In sostanza – continua Dezio – gli imprenditori della Sanità Privata ci fanno sapere senza scrupoli e reticenze, di non avere la benché minima intenzione di sottoscrivere il contratto scaduto, da 14 anni per la Sanità Privata e, da 5 anni per le Residenze Socio-sanitarie Assistenziali, le cosiddette RSA, che tanto in questo periodo, sono state sotto i riflettori dei mass media. Le associazioni datoriali della Sanità Privata lamentano una crisi finanziaria ed economica, a causa delle risorse impegnate per fronteggiare la pandemia da Coronavirus, tale da mettere in discussione la sopravvivenza delle aziende e non soltanto il rinnovo contrattuale dei lavoratori. Per questo motivo vengono richiesti nuovi finanziamenti alle Regioni. Oltretutto il privato si è reso disponibile alla gestione dell’emergenza sanitaria, soltanto dopo la Delibera Regionale di inizio marzo, nella quale si mettevano a disposizione finanziamenti per circa 50 milioni di euro; diciamo, sintetizzando, che si è attivato soltanto dietro ad un’adeguata motivazione, in questo caso economica”. E adesso, ultimo episodio da brividi in Lombardia, è “l’affaire” test sierologici e tamponi eseguiti solo privatamente.

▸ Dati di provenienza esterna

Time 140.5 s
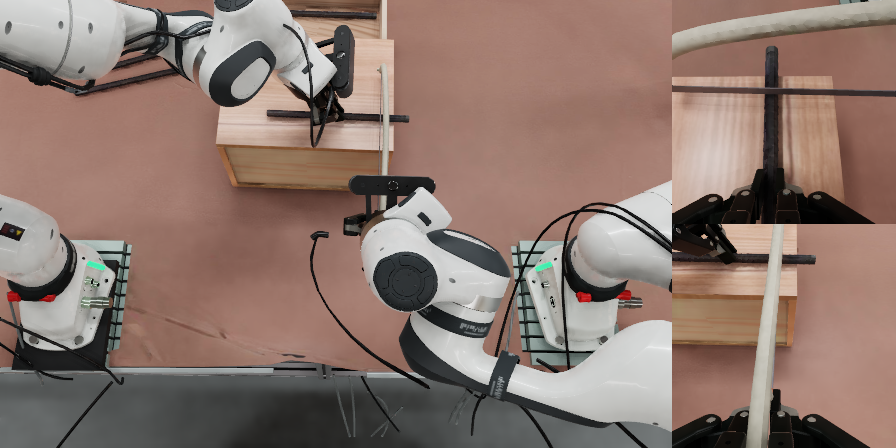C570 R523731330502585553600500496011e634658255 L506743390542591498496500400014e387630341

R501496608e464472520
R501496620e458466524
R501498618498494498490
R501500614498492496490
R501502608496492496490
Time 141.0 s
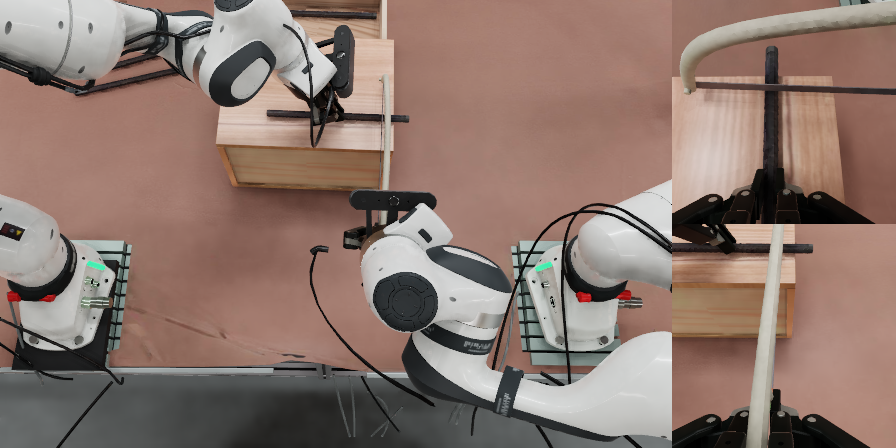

Come è possibile approfittare di un’emergenza sanitaria per battere cassa? Servirà riflettere sul rapporto tra Sanità Pubblica e Sanità Privata in Italia: un rapporto sempre più sbilanciato, trainato dal pubblico con risorse sempre più risicate. Il Sistema Sanitario è sempre meno pubblico, che si speculi sulla nostra salute non è ideologia, ma pura verità. Se non saremo capaci di fermare chi tenta di distorcere il Sistema a proprio favore ci troveremo anche domani nella stessa situazione di oggi e di ieri. Il 75% del bilancio regionale riguarda la sanità. Attualmente il principio di sussidiarietà solidale, ispiratore della legge regionale n. 31/1997 che determina il partenariato pubblico-privato, sta venendo meno. Il Privato ormai entrato prepotentemente nel Sistema Sanitario Regionale sta riservando per sé i settori più remunerativi della sanità e dell’assistenza, lasciando al Pubblico i settori meno redditizi e più dispendiosi. I controlli regionali sulle strutture private sono ridotti e molti dei servizi vengono esternalizzati. È quindi giunto il momento che ognuno si assuma le proprie responsabilità – conclude la segretaria CISL FP – e che ci si impegni a rivedere il Sistema Sanitario Regionale e Nazionale. Che così non vada bene, è sotto gli occhi di tutti”.